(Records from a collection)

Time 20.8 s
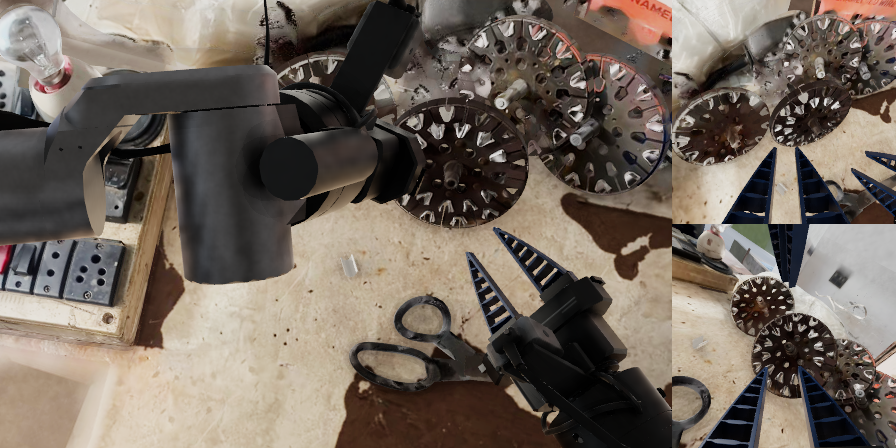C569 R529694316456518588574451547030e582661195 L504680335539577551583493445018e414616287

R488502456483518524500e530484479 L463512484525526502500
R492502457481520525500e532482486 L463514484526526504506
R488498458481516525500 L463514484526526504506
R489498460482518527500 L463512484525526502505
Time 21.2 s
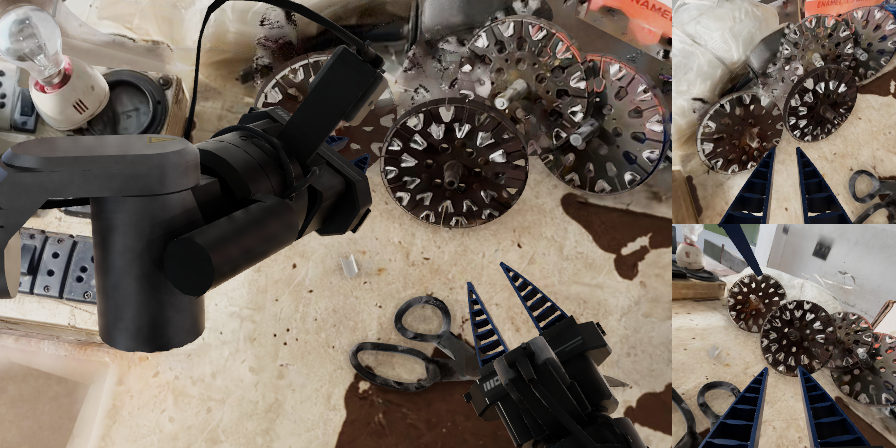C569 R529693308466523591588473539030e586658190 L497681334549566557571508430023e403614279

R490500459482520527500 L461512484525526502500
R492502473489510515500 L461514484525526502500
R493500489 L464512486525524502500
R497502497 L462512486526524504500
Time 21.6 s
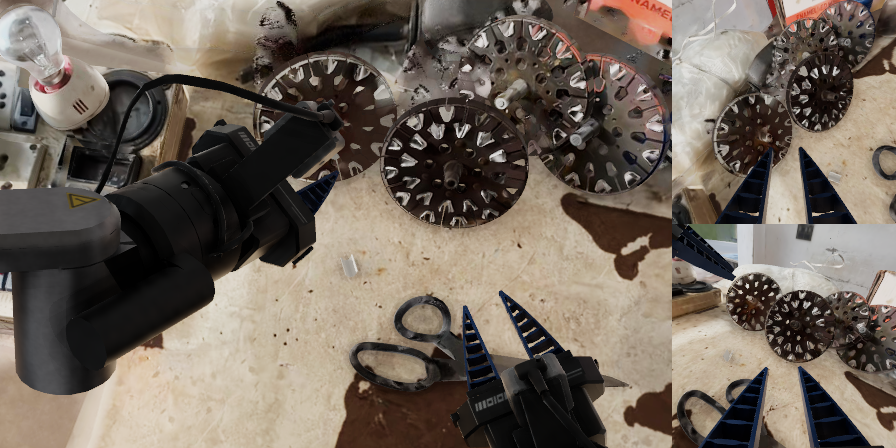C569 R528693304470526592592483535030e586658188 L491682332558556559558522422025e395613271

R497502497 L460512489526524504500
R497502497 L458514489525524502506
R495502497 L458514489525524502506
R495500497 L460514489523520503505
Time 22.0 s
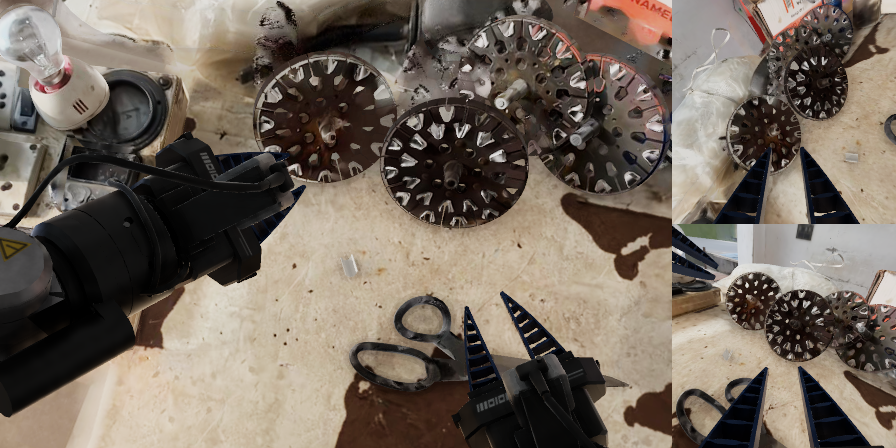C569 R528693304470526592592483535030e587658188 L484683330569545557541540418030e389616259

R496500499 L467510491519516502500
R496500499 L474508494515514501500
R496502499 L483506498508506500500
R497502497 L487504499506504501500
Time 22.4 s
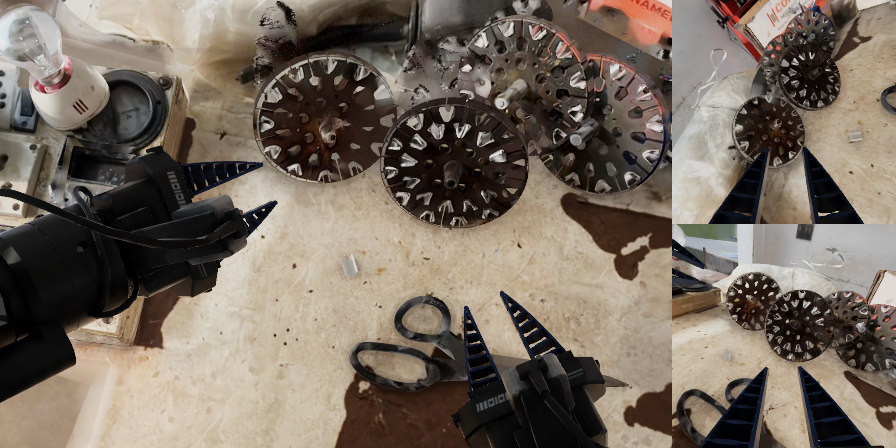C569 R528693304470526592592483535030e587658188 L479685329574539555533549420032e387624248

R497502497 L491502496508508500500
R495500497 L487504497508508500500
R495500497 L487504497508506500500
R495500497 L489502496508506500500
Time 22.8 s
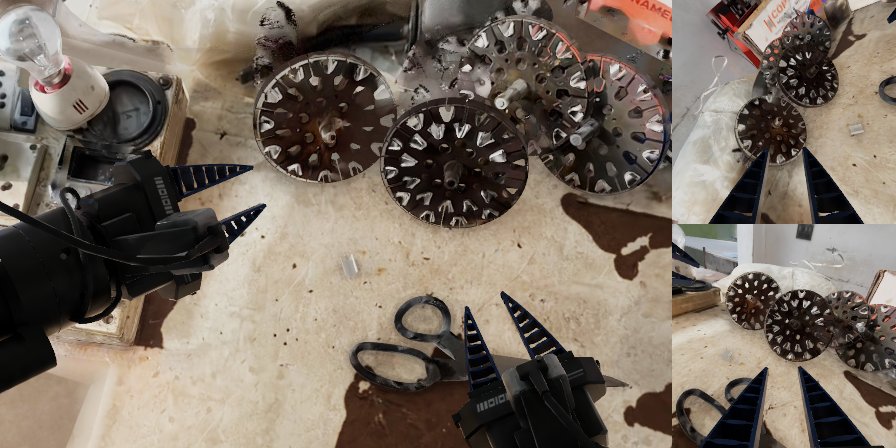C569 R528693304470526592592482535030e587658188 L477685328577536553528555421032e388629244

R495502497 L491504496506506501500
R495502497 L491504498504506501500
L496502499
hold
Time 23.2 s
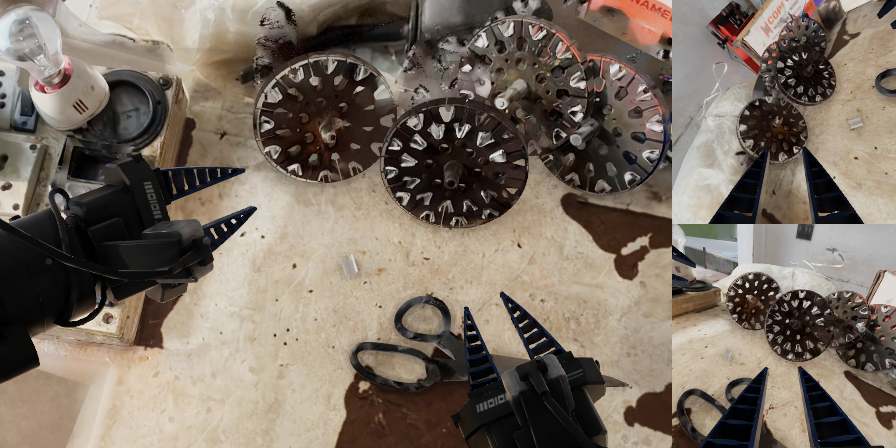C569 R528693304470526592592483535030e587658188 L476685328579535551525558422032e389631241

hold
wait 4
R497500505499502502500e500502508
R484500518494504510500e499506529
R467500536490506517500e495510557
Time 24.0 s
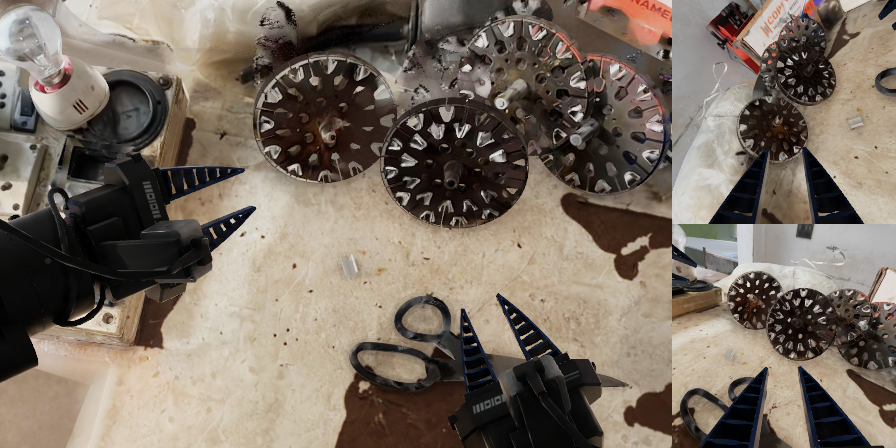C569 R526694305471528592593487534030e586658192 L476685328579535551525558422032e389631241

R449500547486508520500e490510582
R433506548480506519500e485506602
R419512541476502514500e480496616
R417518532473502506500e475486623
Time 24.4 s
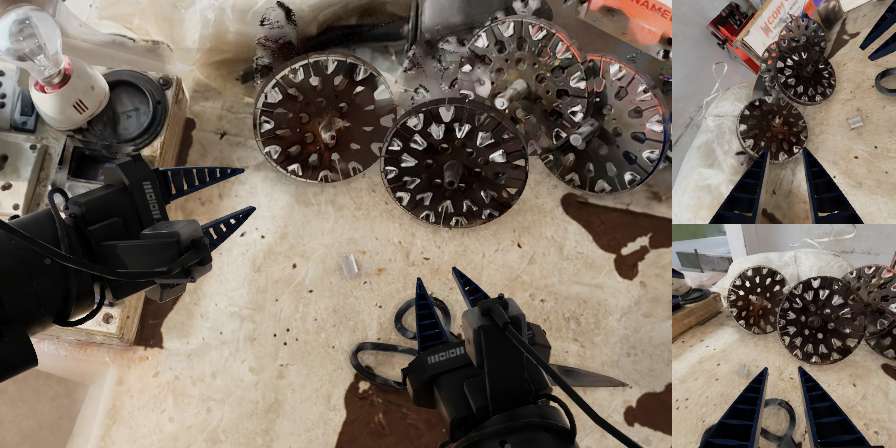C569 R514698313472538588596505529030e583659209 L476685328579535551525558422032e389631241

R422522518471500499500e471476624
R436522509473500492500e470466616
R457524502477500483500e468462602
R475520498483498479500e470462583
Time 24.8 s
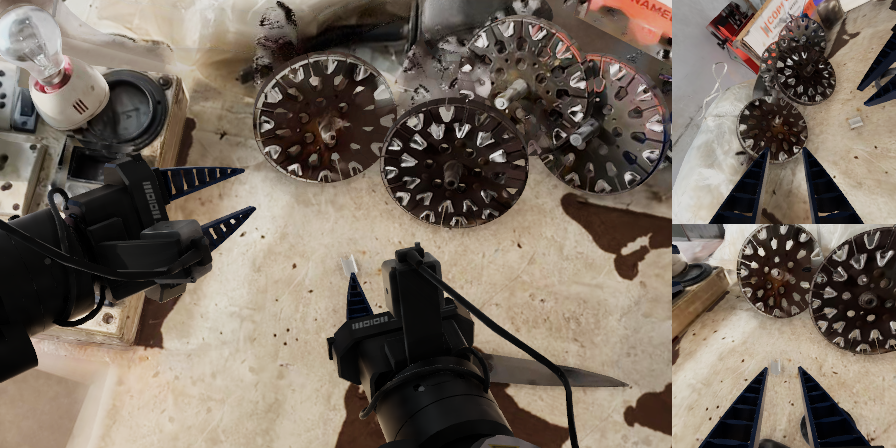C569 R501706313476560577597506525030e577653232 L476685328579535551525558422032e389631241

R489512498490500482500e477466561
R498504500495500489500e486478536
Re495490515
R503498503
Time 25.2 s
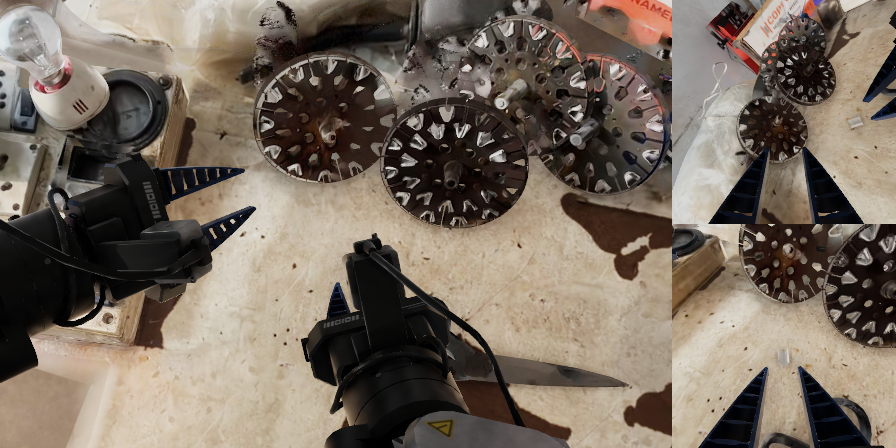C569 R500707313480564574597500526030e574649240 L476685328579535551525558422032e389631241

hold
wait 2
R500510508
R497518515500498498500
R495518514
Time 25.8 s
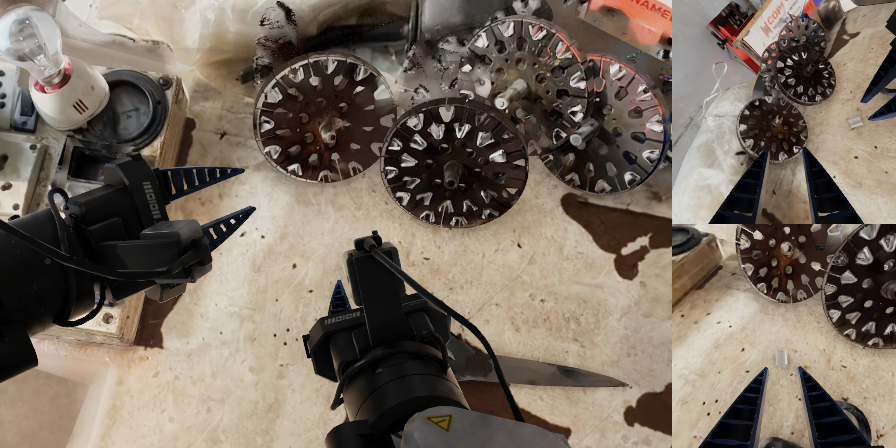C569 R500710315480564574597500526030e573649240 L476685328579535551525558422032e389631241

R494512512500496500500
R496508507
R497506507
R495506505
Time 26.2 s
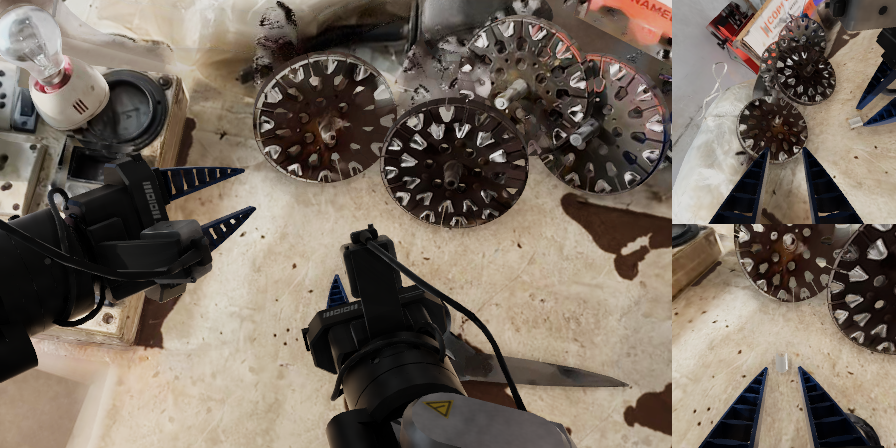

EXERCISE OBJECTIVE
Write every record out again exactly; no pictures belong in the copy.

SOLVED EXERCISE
Time 20.8 s
C569 R529694316456518588574451547030e582661195 L504680335539577551583493445018e414616287

R488502456483518524500e530484479 L463512484525526502500
R492502457481520525500e532482486 L463514484526526504506
R488498458481516525500 L463514484526526504506
R489498460482518527500 L463512484525526502505
Time 21.2 s
C569 R529693308466523591588473539030e586658190 L497681334549566557571508430023e403614279

R490500459482520527500 L461512484525526502500
R492502473489510515500 L461514484525526502500
R493500489 L464512486525524502500
R497502497 L462512486526524504500
Time 21.6 s
C569 R528693304470526592592483535030e586658188 L491682332558556559558522422025e395613271

R497502497 L460512489526524504500
R497502497 L458514489525524502506
R495502497 L458514489525524502506
R495500497 L460514489523520503505
Time 22.0 s
C569 R528693304470526592592483535030e587658188 L484683330569545557541540418030e389616259

R496500499 L467510491519516502500
R496500499 L474508494515514501500
R496502499 L483506498508506500500
R497502497 L487504499506504501500
Time 22.4 s
C569 R528693304470526592592483535030e587658188 L479685329574539555533549420032e387624248

R497502497 L491502496508508500500
R495500497 L487504497508508500500
R495500497 L487504497508506500500
R495500497 L489502496508506500500
Time 22.8 s
C569 R528693304470526592592482535030e587658188 L477685328577536553528555421032e388629244

R495502497 L491504496506506501500
R495502497 L491504498504506501500
L496502499
hold
Time 23.2 s
C569 R528693304470526592592483535030e587658188 L476685328579535551525558422032e389631241

hold
wait 4
R497500505499502502500e500502508
R484500518494504510500e499506529
R467500536490506517500e495510557
Time 24.0 s
C569 R526694305471528592593487534030e586658192 L476685328579535551525558422032e389631241

R449500547486508520500e490510582
R433506548480506519500e485506602
R419512541476502514500e480496616
R417518532473502506500e475486623
Time 24.4 s
C569 R514698313472538588596505529030e583659209 L476685328579535551525558422032e389631241

R422522518471500499500e471476624
R436522509473500492500e470466616
R457524502477500483500e468462602
R475520498483498479500e470462583
Time 24.8 s
C569 R501706313476560577597506525030e577653232 L476685328579535551525558422032e389631241

R489512498490500482500e477466561
R498504500495500489500e486478536
Re495490515
R503498503
Time 25.2 s
C569 R500707313480564574597500526030e574649240 L476685328579535551525558422032e389631241

hold
wait 2
R500510508
R497518515500498498500
R495518514
Time 25.8 s
C569 R500710315480564574597500526030e573649240 L476685328579535551525558422032e389631241

R494512512500496500500
R496508507
R497506507
R495506505
Time 26.2 s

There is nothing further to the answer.